Forums Feature Suggestions Auth-Hack protection?

Dear mIRC-developer-crew,

recently the amount of take-overs and auth-hacks terribly increased @ quakenet. The the scheme the overtakers/hackers use is almost always the same. They try to make the "victim" execute a command, which has to do with the function "play". Mostly it is used as "/play perform.ini" or "//.play $decode(stuff,which,means,nick+perform.ini)".

I would like to suggest a new feature for future versions, the so-called "newbie-mode" (or however it should be called), which detects (if activated), whenever a harmfull script-code should be executed, stop the execution (or don't let it start), until the user confirms, that he wants the script to be executed. A notice about the harm (auth-hack, takeover, etc.) that could be caused by the script would be very usefull. This way the users had the chance to avoid being auth-hacked. This mode should be enabled by default, and there should be a checkbox added at "options" to enable/disable this mode.

This feature would make quakenet a more peaceful place i guess. I would really appreciate a feature like that.

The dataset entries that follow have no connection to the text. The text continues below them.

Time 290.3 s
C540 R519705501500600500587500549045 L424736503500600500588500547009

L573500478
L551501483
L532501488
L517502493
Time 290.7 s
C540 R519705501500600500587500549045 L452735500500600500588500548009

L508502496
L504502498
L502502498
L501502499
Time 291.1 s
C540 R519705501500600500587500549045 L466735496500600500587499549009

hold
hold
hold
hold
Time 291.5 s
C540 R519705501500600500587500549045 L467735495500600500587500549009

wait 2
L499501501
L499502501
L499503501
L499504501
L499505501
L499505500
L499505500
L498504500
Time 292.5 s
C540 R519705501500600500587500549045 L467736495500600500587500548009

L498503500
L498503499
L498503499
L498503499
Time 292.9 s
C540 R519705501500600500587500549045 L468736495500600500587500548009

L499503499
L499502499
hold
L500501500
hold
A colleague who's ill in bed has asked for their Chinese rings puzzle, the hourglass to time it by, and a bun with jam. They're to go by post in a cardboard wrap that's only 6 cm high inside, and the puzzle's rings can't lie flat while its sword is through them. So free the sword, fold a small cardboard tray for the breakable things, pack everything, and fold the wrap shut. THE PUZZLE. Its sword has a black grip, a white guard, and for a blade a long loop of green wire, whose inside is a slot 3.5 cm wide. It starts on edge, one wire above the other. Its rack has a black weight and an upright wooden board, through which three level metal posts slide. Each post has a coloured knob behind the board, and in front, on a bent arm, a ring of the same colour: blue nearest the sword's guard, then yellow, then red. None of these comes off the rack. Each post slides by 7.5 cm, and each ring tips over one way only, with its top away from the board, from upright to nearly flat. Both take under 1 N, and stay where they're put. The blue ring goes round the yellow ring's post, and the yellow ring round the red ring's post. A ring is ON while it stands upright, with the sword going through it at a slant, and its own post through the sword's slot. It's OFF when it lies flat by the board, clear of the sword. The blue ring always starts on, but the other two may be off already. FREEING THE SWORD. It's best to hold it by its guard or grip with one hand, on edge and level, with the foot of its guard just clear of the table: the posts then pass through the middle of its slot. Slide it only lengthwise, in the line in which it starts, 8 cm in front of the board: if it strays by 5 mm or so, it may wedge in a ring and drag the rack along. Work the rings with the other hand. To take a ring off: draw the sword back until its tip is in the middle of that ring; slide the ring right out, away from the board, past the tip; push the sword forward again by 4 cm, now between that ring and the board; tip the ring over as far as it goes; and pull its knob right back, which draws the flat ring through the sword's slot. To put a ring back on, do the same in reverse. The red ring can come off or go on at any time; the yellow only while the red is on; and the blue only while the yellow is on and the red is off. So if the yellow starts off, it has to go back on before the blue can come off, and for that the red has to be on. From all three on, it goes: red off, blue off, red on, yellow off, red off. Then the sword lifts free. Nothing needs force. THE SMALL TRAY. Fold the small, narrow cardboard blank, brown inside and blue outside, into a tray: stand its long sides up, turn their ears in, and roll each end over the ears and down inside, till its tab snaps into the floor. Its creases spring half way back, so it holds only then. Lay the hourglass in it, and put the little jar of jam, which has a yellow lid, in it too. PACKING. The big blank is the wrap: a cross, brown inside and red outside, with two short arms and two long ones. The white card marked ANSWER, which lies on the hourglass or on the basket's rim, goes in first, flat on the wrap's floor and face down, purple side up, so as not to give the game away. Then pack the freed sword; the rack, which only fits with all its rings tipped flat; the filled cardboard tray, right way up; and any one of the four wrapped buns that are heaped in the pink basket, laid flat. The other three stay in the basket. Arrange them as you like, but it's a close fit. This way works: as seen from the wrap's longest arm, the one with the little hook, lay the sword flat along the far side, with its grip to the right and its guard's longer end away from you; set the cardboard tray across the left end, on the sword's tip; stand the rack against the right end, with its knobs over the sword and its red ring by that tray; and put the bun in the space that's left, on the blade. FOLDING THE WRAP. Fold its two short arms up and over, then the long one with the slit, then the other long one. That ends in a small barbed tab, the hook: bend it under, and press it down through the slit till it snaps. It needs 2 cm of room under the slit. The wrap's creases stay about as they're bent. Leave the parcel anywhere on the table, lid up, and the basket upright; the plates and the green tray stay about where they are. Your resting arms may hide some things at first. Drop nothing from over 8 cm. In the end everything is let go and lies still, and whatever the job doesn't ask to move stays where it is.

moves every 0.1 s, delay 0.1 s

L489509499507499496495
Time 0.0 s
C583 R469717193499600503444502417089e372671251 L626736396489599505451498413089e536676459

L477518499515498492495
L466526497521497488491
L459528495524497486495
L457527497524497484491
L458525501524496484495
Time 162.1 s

Thanks for your attention.

Best regards

Andy Z.

Though I do share the idea, its almost pointless. Why allow people to be ignorant to such scripts. You cant block all scripts, and all harmful code from the user=--its impossible. If you developed a way to stop "execution of code" that say had /play or $decode in it, what's stopping the next generation of harmful code? I mean Khaled has already stopped //$decode(...) because it was harmful, and users found a way around that. Just stopping play will create a whole new scheme.

People have to stop playing ignorant, and start realising not to type every single thing some kid PM's you are notices you. Start taking some responsibilty for your actions, and assume everything isn't goign to safeguard you. If people can't watch out for themselves, why should they expect someone else to do it for them?

I suppose it wouldn't hurt to have every scripting command disbaled from the command line, by default. Ofcourse there would be an exception for commands like /me. Atleast then, the ignorant user has to accept a file to harm himself. There could be a Dialog similair to the DCC ignore dialog made for this feature. Command line is re-disabled after 3 minutes or so.

Most newbies don't need the ability to execute powerful commands from the chat window. Most advanved users would have no problem going to mIRC options, and enabling the ability. I think it would end these problems once and for all, And wouldn't harm the advanced user.

There are commands in mIRC that can ruin your operating system, from the chat window, Again, that power isn't needed by the newbie. It makes mIRC look bad, and even though we shouldn't coddle 'ignorant' people, there's also no reason to make life so easy for wicked people.

Also people have used the possible abuse of this power to deny useful feature requests such as $regread. So it is already a problem for advanced user and newbie alike. Right now we have to be very careful of what is added to mIRC incase a newbie get's screwed with it in a chat window..

There is no way to protect an ifnorant user from himself. If you block commandline access to all commands, the people tricking the newbies now will just tell them to deactivate that first or their magickal command to save them won't work. And then the newbie will be grateful the idiot suggested this, deactivate the commandline block, and type up the command.

I see your point, and you are right, Though if a newbie willingly disables the security feature, It takes some of the blame off mIRC. Ofcourse, it doesn't solve the problem of the security being compromised. Although it might stop a certain % of it.

From mIRC's perspective, If a newbie has enabled it, and ignored a clear warning, then it is their own fault. Right now, mIRC do have some responsiblity in unleashing a powerful langauge in a chat enviroment, where a newbie might not expect they are using anything but a normal chat program.

Actually, there is never any blame on mIRC. There is a part of a person's own responsibility. Which in my book means: 1] get to know your program 2] if someone tells you to jump, ask them not how high, ask them why. No one is responsible for the loss of channels/nicknames/passwords but the owner, and quite frankly, a person who wishes to run a channel should have enough experience on IRC to know these tricks exist. I'm willing to bet that most of the people losing channels/nicknames/passwords are the bigger newbies, who barely have a few ghours under their belt when starting a channel cause they want the nice @ next to their nick.